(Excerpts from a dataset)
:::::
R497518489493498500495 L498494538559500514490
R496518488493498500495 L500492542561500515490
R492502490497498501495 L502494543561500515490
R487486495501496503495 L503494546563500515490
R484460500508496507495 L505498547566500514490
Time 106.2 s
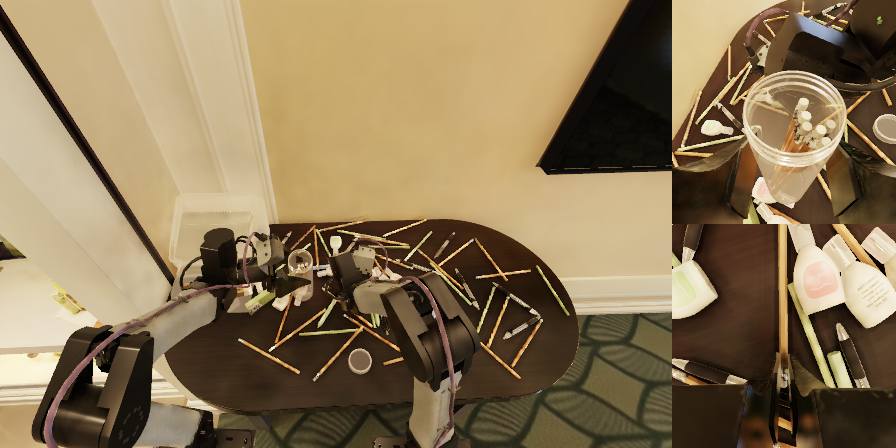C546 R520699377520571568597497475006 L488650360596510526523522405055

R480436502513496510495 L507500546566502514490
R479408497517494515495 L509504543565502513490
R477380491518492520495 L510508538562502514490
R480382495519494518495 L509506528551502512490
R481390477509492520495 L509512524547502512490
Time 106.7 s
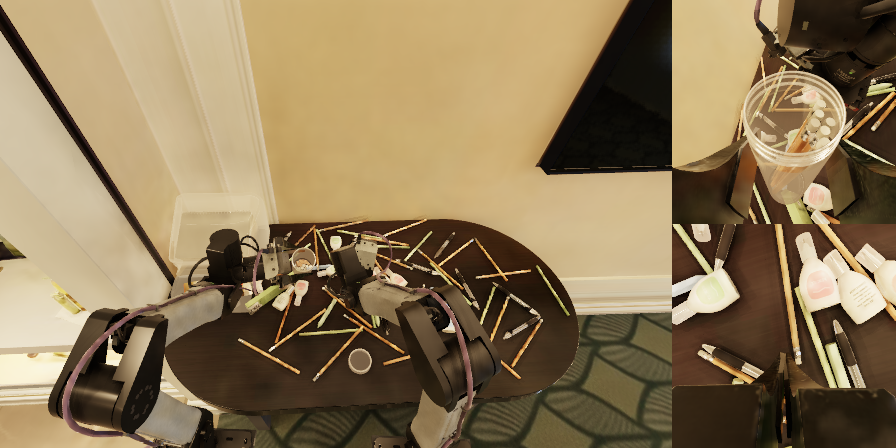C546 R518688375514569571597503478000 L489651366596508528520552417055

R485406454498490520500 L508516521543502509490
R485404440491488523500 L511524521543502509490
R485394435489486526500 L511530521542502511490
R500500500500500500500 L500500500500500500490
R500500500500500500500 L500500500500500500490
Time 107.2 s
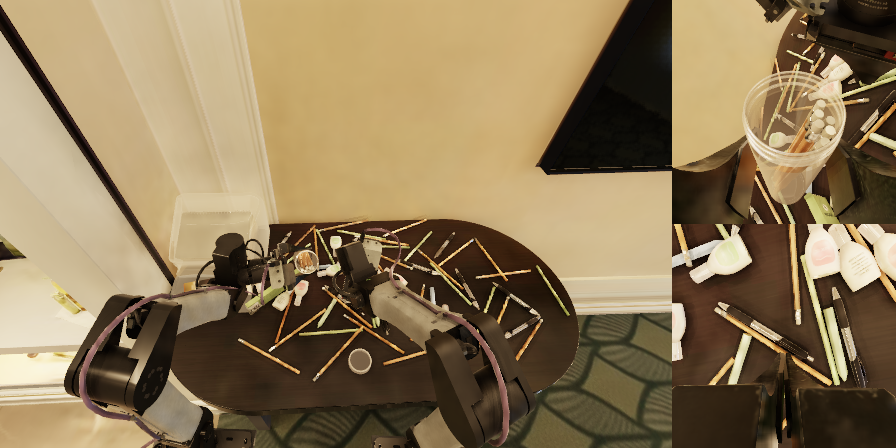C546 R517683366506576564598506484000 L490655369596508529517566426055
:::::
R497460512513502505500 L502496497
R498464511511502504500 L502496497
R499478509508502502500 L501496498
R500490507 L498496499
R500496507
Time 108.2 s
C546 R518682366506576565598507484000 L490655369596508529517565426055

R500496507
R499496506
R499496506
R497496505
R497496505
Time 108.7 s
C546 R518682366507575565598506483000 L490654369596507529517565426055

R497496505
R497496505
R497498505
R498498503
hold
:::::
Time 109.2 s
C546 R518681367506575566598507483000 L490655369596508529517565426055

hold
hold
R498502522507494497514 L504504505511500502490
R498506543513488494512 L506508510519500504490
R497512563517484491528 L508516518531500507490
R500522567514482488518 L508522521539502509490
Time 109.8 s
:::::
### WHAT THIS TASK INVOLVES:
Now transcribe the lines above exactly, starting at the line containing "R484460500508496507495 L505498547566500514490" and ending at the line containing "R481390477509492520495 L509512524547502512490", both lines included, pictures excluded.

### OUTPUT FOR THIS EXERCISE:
R484460500508496507495 L505498547566500514490
Time 106.2 s
C546 R520699377520571568597497475006 L488650360596510526523522405055

R480436502513496510495 L507500546566502514490
R479408497517494515495 L509504543565502513490
R477380491518492520495 L510508538562502514490
R480382495519494518495 L509506528551502512490
R481390477509492520495 L509512524547502512490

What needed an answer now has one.